More locally, Jan has made many GN contributions through her interactions with the Club and the Interpretive Program. In addition to her donation of moth specimens, she published a series of articles on moths in the Chronicle, gave many presentations on moths, butterflies and caterpillars, lead butterfly walks and wrote reports to assist the Interpretive Program staff. Within the city, she provided assistance to the Medicine Hat & District Horticultural Society and to the Windmill Butterfly House. She also gave presentations at the Esplanade as part of an exhibition on butterflies and at the first Medicine Hat Pecha Kucha Night event. GN members and staff who helped Jan collect samples could not help but being fascinated and motivated by her knowledge and passion.

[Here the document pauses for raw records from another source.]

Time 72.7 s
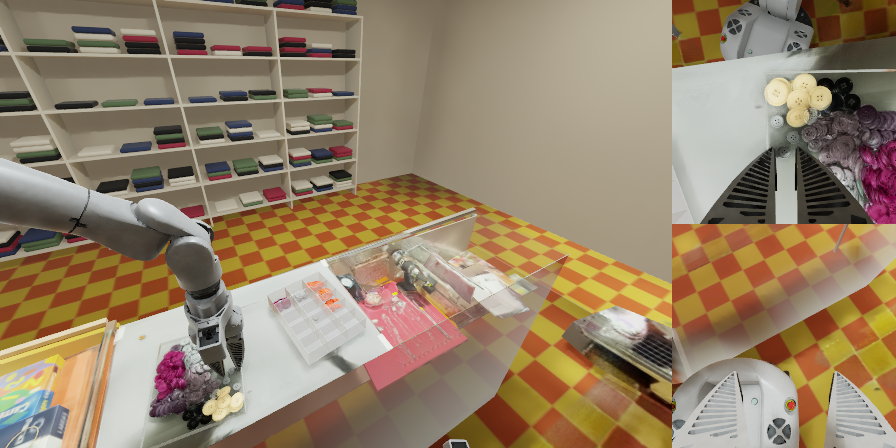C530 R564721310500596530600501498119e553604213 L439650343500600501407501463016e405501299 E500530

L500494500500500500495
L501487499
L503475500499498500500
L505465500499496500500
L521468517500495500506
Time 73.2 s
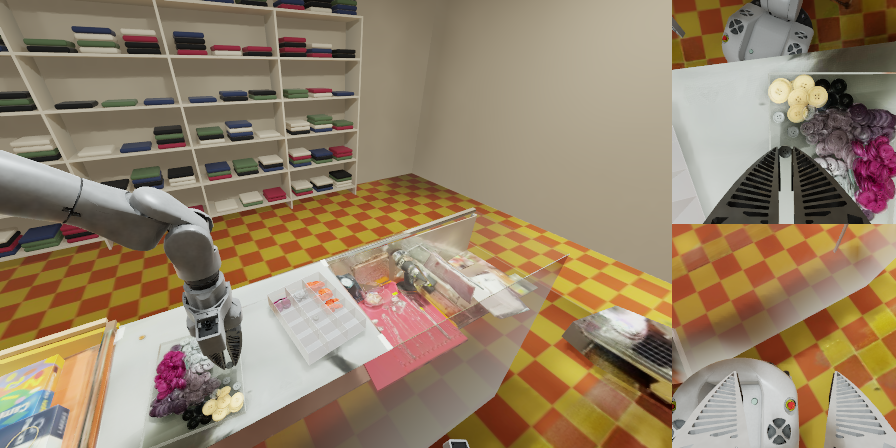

Jan’s research often came with interesting and humourous situations. For example, her efforts to attract and collect moths sometimes caught the attention of the local police force such as when she and ‘co-conspirators’ poured liquor on trees to attract moths in the middle of the night at Police Point or when she extended her net with a long pole to capture moths at night near the lights at the top of the Safeway building.
As indicated on the Carr award section of the Entomological Society of Alberta website, ‘Jan Scott, of Medicine Hat, is an amateur in the purest sense; she does not have formal training in entomology, and is not employed in entomology, but pursues it purely out of personal interest … Now that she has become an expert in her own right, Jan freely shares that expertise with others in southeastern Alberta’. The fact that, as an amateur, Jan was able to gain the respect and recognition of professional entomologists, including academics and curators, is a tribute to her pure passion, unrelenting quest for knowledge and her generous sharing of information and expertise with both entomologists and the general public. For all these reasons, GN is pleased and honoured to present Jan with its Life-time Membership award.